Le film Le Menu de Mark Mylod est sorti sur les écrans luxembourgeois. Un thriller gustatif, autour de la difficulté du métier de chef, des obsessions et du concept d’art en cuisine.
Quand le chef Julian Slovik a-t-il perdu la passion ? Quand s’est-il mis à haïr ceux qui ont fait de lui ce qu’il est ? Pendant le confinement peut-être. Où est venue l’introspection. Le ras-le-bol de ces gens qui ne respectent rien. Qui paient 1.250$ un repas sans même se souvenir de ce qu’ils ont avalé.
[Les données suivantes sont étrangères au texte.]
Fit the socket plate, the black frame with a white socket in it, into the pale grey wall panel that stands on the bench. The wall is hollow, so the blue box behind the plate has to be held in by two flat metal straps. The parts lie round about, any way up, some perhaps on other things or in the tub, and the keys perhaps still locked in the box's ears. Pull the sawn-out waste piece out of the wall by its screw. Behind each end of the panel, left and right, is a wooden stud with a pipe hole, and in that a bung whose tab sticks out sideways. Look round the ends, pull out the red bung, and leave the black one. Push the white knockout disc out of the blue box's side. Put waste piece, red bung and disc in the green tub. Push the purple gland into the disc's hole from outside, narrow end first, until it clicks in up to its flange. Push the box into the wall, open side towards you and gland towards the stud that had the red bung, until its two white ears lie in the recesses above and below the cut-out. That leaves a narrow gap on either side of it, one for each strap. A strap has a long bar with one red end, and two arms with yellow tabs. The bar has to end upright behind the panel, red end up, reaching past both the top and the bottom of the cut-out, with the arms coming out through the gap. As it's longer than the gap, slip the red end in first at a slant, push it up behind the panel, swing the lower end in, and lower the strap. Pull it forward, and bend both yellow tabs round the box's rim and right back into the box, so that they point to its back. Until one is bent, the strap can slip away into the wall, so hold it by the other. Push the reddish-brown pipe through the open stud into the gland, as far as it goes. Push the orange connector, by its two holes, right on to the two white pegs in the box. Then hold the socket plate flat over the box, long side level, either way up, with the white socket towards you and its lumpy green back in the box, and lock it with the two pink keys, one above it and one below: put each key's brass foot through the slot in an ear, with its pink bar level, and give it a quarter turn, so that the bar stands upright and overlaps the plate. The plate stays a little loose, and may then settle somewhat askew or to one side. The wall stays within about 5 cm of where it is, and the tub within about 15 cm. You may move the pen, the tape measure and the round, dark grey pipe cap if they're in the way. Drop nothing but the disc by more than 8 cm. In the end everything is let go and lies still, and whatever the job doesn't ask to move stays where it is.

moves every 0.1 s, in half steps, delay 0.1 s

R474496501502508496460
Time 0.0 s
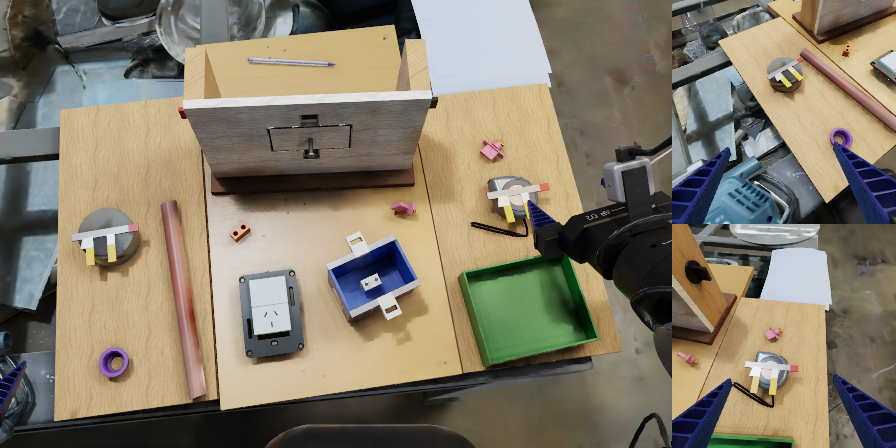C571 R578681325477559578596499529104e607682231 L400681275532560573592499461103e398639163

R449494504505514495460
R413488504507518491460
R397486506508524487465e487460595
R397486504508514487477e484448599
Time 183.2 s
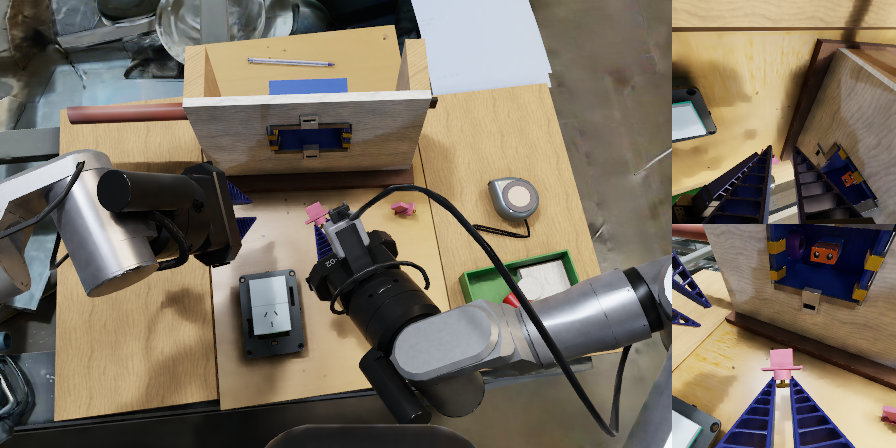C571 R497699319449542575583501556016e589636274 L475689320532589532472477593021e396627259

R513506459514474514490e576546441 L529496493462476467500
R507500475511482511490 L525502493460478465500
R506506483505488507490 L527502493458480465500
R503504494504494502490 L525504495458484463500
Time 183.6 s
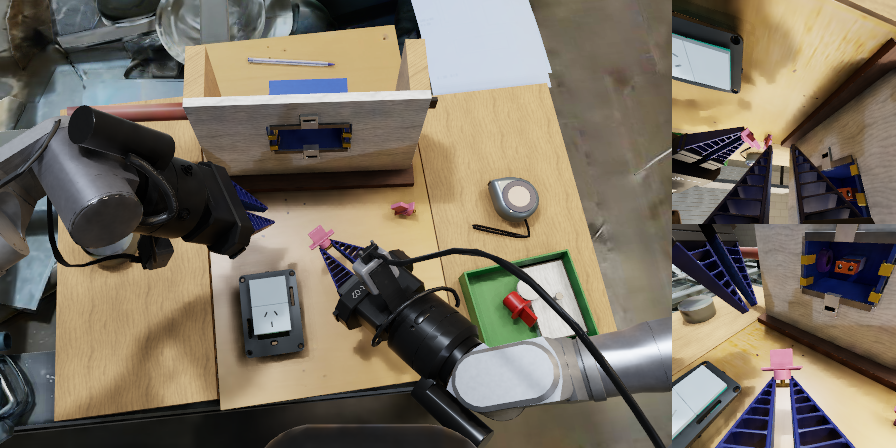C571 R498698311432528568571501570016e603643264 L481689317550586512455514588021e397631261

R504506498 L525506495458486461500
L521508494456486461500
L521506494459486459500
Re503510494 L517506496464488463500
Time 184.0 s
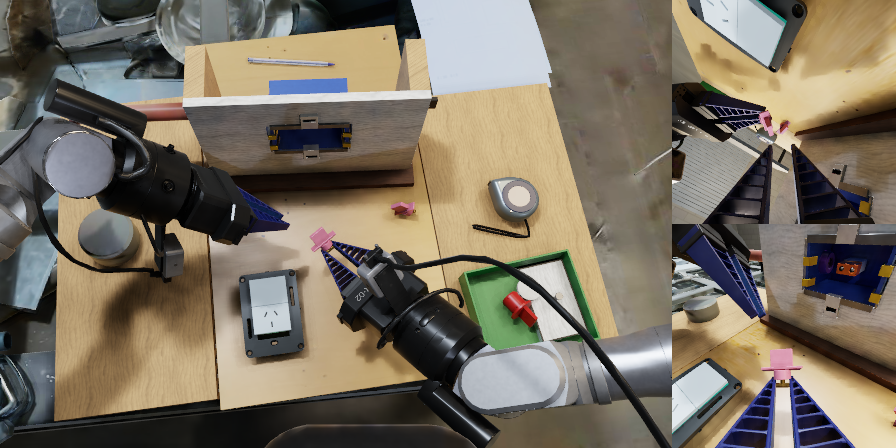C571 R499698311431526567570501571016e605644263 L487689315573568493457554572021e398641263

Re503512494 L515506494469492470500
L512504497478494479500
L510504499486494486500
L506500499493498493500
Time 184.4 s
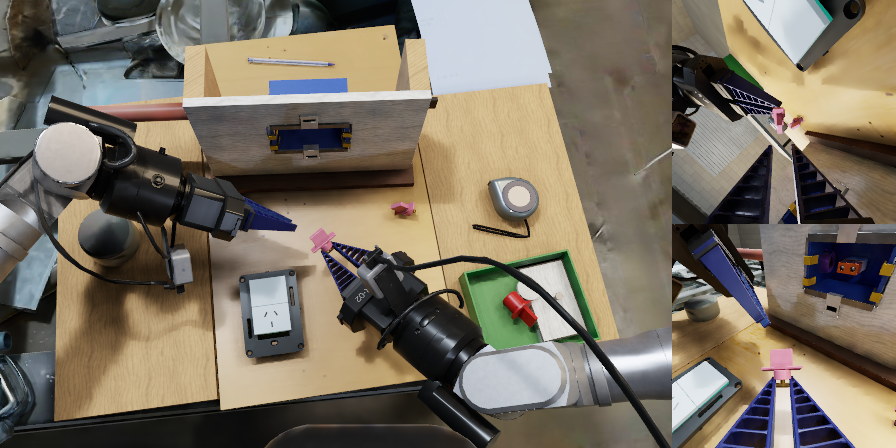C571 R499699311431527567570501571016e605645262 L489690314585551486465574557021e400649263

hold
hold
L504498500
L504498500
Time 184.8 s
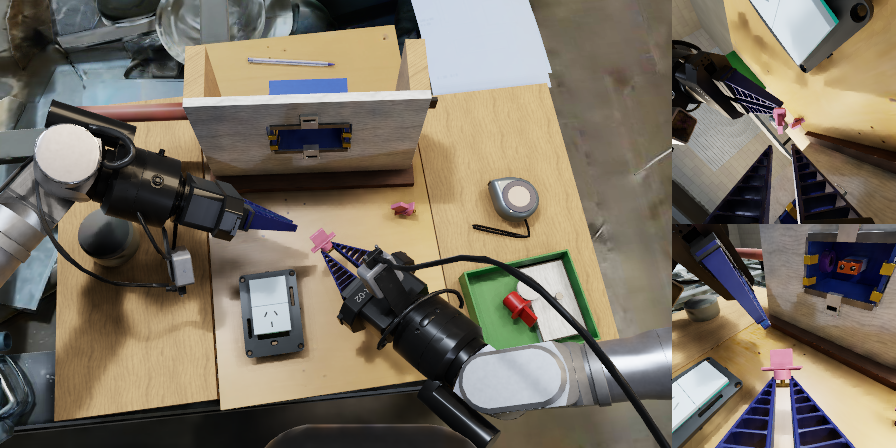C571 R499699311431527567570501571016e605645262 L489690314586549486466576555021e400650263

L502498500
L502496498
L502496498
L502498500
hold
Ou de plus loin peut-être. De sa vie de sacrifice, de son art bafoué, de ses contraintes quotidiennes ou de son enfance manquée ? C’est tout cela dont parle le premier film de Mark Mylod (la série Succession). Du pouvoir, de faire et défaire, de plaire, de se vendre.
Le synopsis
Douze clients triés sur le volet arrivent en bateau sur une île. Sur cette dernière se trouve le restaurant huppé du chef Slovik, dans lequel ils dîneront ce soir. A leur arrivée ils découvrent les mille et une beautés des lieux et son écosystème. Les élevages, la pêche, les ruches, les légumes, les plantes… Installés devant une large baie vitrée donnant sur la mer, ils découvrent l’arrivée froide et théâtrale du maître des lieux, qui leur présente leurs plats au fil de la soirée. Mais l’évolution de ce dîner gastronomique « exclusif » ne va pas plaire à tout le monde…
Les convives
Si vous aimez rire jaune, ce film est fait pour vous. Sarcastique, grinçant et corrosif, il met en avant les absurdités des extrémismes dans le milieu de la gastronomie de haut vol.
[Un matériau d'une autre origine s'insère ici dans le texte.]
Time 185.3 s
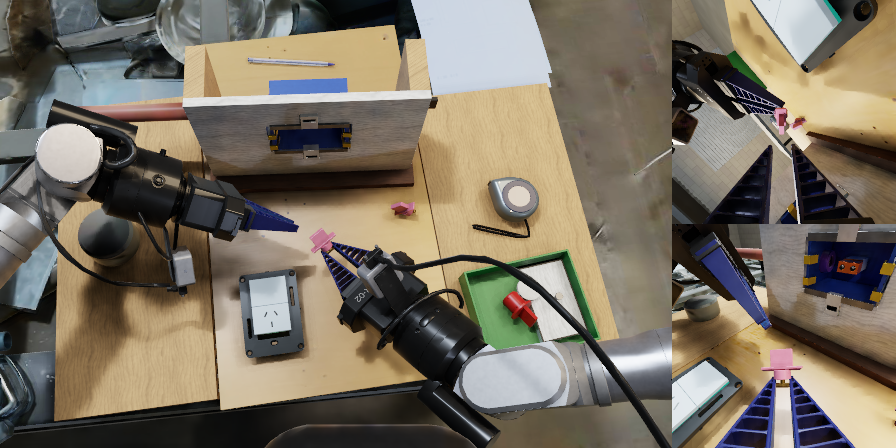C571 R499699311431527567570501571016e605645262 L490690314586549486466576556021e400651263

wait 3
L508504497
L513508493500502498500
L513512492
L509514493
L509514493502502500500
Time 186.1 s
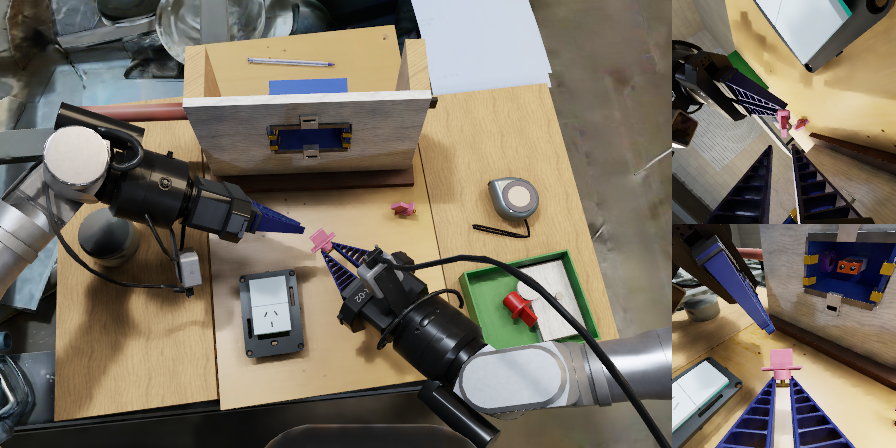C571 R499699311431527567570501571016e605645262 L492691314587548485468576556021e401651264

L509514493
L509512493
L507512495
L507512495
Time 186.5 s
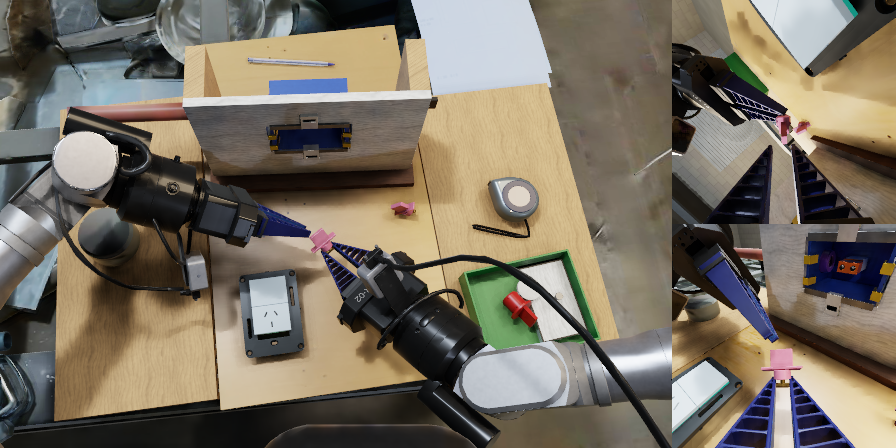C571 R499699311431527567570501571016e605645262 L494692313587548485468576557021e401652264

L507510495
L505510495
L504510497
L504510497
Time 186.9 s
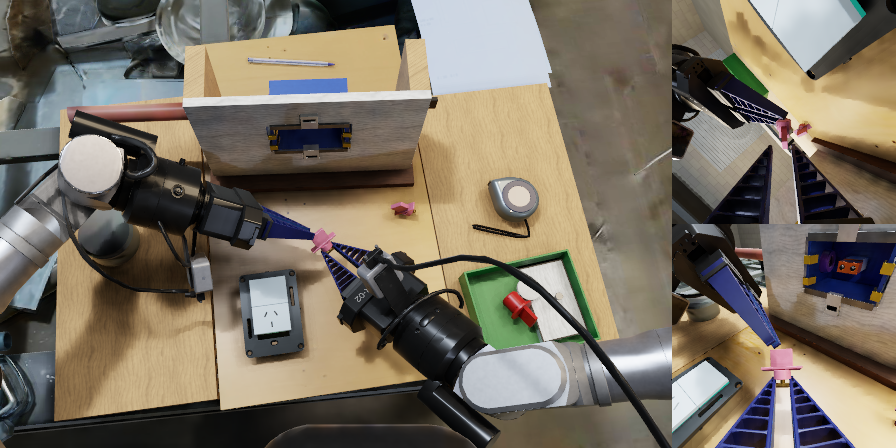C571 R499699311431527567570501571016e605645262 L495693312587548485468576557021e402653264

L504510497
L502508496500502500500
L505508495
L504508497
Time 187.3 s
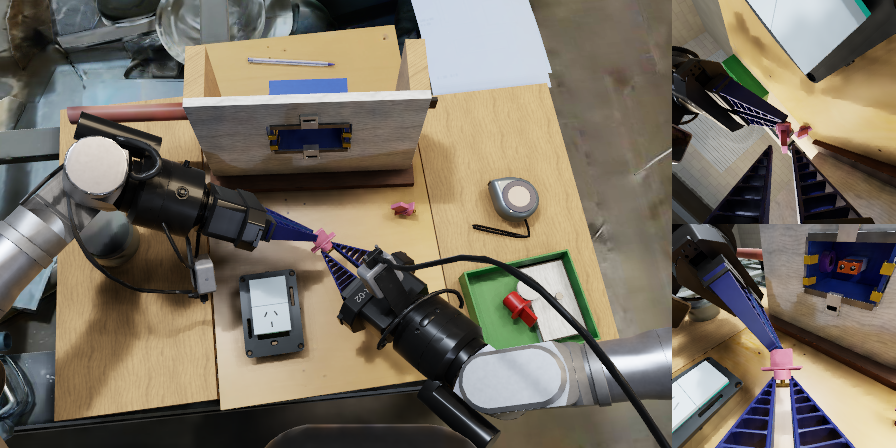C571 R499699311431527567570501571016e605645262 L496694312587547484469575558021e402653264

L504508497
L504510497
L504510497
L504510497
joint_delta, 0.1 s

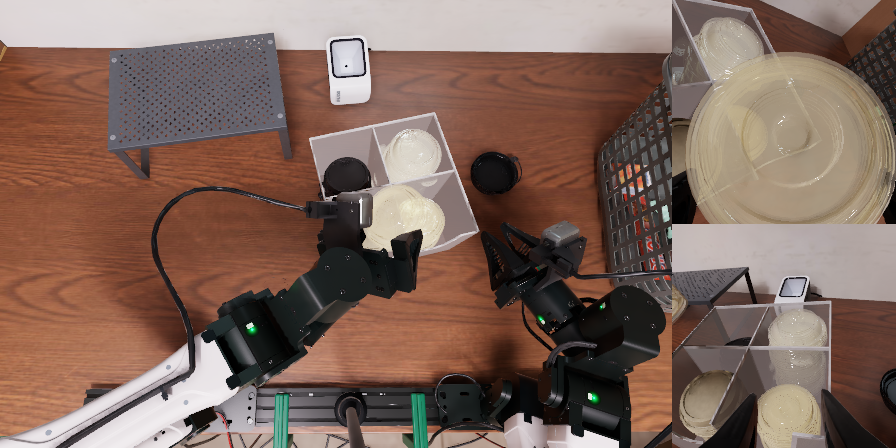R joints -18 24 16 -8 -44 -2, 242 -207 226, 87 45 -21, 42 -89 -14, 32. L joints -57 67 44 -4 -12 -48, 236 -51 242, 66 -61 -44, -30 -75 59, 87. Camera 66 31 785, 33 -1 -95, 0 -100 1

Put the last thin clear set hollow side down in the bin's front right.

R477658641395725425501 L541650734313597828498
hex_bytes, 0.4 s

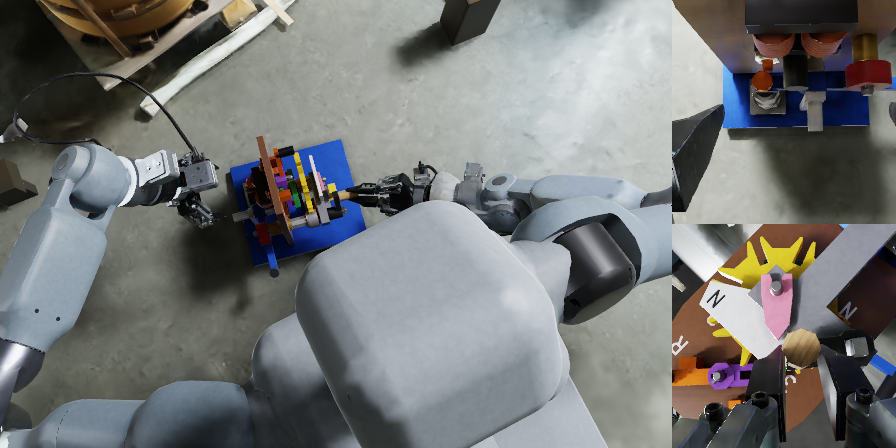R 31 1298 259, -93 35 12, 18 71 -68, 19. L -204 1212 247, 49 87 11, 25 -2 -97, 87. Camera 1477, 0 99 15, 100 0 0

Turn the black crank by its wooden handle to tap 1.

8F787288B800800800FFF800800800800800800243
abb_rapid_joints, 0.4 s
Il y a cette critique culinaire qui pousse loin le ridicule en trouvant des explications perchées à tout, ne cessant de déterrer des mots oubliés pour rendre son article plus exceptionnel. « On peut parler d’écosystème », lui dit son confrère. « Non, répond-elle, c’est un biome, je te dis que c’est un biome ». « Ici, c’est thalassique… »
Il y a ce jeune couple. Lui, ne sait pas se tenir, prend des photos, goûte sans arrêt dans le plat de sa cavalière, coupe la parole au chef, est surexcité, croit tout savoir. Il est perdu dans son adulation pour ce chef qu’il suit depuis des années et qu’il n’avait jamais rencontré.
Ces trois jeunes associés milliardaires, venus se faire plaisir, ce vieux couple qui s’attable ici pour la septième fois, cet acteur oublié qui tente de retenir le départ de son assistante… Et cette vieille dame en pyjama, seule à une table, qui boit du vin.
Des plats, des traumatismes
Les plats arrivent (concoctés pour le film par la chef trois étoiles Dominique Crenn de San Francisco), l’amuse-bouche melon et concombre accompagné d’un Chassagne Montrachet 2014, l’entrée, intitulée « L’île » mettant en scène un rocher et une noix de saint-jacques accompagnée d’un pinot noir 2013, « Le souvenir », qui commence à être dérangeant, puis « Le Chaos », qui marque le point de rupture de ce dîner singulier. Accompagné d’un cabernet franc du domaine Breton…
La suite du menu, on ne la retiendra pas forcément. Car tout a déjà basculé. Amateur de bonne chère que nous sommes, nous avions dévoré des yeux les premiers plats et même ri de certaines incongruités du menu. Désormais, notre cœur bat un peu plus fort.
Un casting appétissant
Dans ce thriller culinaire servi par une jolie brochette d’acteurs, Ralph Fiennes (M de James Bond, The Reader…) mène la danse des casseroles. Son regard et son attitude de glace accompagnent parfaitement son rôle de chef de brigade. Anya Taylor Joy (Le Jeu de la Dame, Peaky Blinders…) joue très juste, sortant les répliques qu’on aurait eu envie d’envoyer nous-mêmes, et Nicholas Hoult (Mad Max, Tolkien…) campe magnifiquement le fan idiot et aveuglé, capable de tout pour plaire à son idole. On rit souvent en regardant cette satire grinçante du monde de la cuisine haut de gamme. Mais on ne rentrera plus jamais chez un grand chef sans penser… au « Menu ».